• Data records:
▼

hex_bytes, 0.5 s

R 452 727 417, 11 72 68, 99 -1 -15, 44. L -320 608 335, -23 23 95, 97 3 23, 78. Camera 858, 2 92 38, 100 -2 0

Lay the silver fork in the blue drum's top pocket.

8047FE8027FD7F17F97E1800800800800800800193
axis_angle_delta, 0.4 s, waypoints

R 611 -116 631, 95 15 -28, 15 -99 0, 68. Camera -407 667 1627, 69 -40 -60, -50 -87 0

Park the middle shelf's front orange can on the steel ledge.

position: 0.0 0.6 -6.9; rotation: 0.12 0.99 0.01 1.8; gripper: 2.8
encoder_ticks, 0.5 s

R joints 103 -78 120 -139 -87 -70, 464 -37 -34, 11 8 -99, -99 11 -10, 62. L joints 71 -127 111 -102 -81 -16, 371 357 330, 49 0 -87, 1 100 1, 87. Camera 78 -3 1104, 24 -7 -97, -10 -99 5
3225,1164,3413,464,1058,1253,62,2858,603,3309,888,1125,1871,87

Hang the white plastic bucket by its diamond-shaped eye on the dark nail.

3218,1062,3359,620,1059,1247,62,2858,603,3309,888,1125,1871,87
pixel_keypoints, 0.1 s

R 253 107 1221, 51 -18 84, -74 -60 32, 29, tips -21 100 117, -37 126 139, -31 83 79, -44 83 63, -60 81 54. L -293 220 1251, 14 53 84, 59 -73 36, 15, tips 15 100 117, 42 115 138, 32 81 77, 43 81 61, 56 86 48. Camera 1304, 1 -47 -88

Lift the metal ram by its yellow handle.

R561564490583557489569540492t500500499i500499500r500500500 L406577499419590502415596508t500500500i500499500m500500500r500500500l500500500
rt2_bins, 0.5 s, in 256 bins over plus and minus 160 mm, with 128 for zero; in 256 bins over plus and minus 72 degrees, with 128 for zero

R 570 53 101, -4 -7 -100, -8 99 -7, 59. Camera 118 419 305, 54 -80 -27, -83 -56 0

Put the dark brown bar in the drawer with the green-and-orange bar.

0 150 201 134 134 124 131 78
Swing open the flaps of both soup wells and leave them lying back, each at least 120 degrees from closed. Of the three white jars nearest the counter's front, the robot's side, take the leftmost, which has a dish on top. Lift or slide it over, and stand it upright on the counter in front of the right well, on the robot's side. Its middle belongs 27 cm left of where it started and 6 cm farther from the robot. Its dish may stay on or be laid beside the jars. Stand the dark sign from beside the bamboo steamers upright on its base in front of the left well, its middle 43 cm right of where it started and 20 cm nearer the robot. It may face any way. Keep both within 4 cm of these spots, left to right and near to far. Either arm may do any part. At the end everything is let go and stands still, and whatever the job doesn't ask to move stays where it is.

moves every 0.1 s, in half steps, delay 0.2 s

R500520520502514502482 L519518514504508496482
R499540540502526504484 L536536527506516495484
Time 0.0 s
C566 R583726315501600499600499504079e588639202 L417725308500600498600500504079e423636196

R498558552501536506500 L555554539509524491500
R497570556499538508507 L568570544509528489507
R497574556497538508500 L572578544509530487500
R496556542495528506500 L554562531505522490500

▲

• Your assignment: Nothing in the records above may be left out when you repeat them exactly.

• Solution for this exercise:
hex_bytes, 0.5 s

R 452 727 417, 11 72 68, 99 -1 -15, 44. L -320 608 335, -23 23 95, 97 3 23, 78. Camera 858, 2 92 38, 100 -2 0

Lay the silver fork in the blue drum's top pocket.

8047FE8027FD7F17F97E1800800800800800800193
axis_angle_delta, 0.4 s, waypoints

R 611 -116 631, 95 15 -28, 15 -99 0, 68. Camera -407 667 1627, 69 -40 -60, -50 -87 0

Park the middle shelf's front orange can on the steel ledge.

position: 0.0 0.6 -6.9; rotation: 0.12 0.99 0.01 1.8; gripper: 2.8
encoder_ticks, 0.5 s

R joints 103 -78 120 -139 -87 -70, 464 -37 -34, 11 8 -99, -99 11 -10, 62. L joints 71 -127 111 -102 -81 -16, 371 357 330, 49 0 -87, 1 100 1, 87. Camera 78 -3 1104, 24 -7 -97, -10 -99 5
3225,1164,3413,464,1058,1253,62,2858,603,3309,888,1125,1871,87

Hang the white plastic bucket by its diamond-shaped eye on the dark nail.

3218,1062,3359,620,1059,1247,62,2858,603,3309,888,1125,1871,87
pixel_keypoints, 0.1 s

R 253 107 1221, 51 -18 84, -74 -60 32, 29, tips -21 100 117, -37 126 139, -31 83 79, -44 83 63, -60 81 54. L -293 220 1251, 14 53 84, 59 -73 36, 15, tips 15 100 117, 42 115 138, 32 81 77, 43 81 61, 56 86 48. Camera 1304, 1 -47 -88

Lift the metal ram by its yellow handle.

R561564490583557489569540492t500500499i500499500r500500500 L406577499419590502415596508t500500500i500499500m500500500r500500500l500500500
rt2_bins, 0.5 s, in 256 bins over plus and minus 160 mm, with 128 for zero; in 256 bins over plus and minus 72 degrees, with 128 for zero

R 570 53 101, -4 -7 -100, -8 99 -7, 59. Camera 118 419 305, 54 -80 -27, -83 -56 0

Put the dark brown bar in the drawer with the green-and-orange bar.

0 150 201 134 134 124 131 78
Swing open the flaps of both soup wells and leave them lying back, each at least 120 degrees from closed. Of the three white jars nearest the counter's front, the robot's side, take the leftmost, which has a dish on top. Lift or slide it over, and stand it upright on the counter in front of the right well, on the robot's side. Its middle belongs 27 cm left of where it started and 6 cm farther from the robot. Its dish may stay on or be laid beside the jars. Stand the dark sign from beside the bamboo steamers upright on its base in front of the left well, its middle 43 cm right of where it started and 20 cm nearer the robot. It may face any way. Keep both within 4 cm of these spots, left to right and near to far. Either arm may do any part. At the end everything is let go and stands still, and whatever the job doesn't ask to move stays where it is.

moves every 0.1 s, in half steps, delay 0.2 s

R500520520502514502482 L519518514504508496482
R499540540502526504484 L536536527506516495484
Time 0.0 s
C566 R583726315501600499600499504079e588639202 L417725308500600498600500504079e423636196

R498558552501536506500 L555554539509524491500
R497570556499538508507 L568570544509528489507
R497574556497538508500 L572578544509530487500
R496556542495528506500 L554562531505522490500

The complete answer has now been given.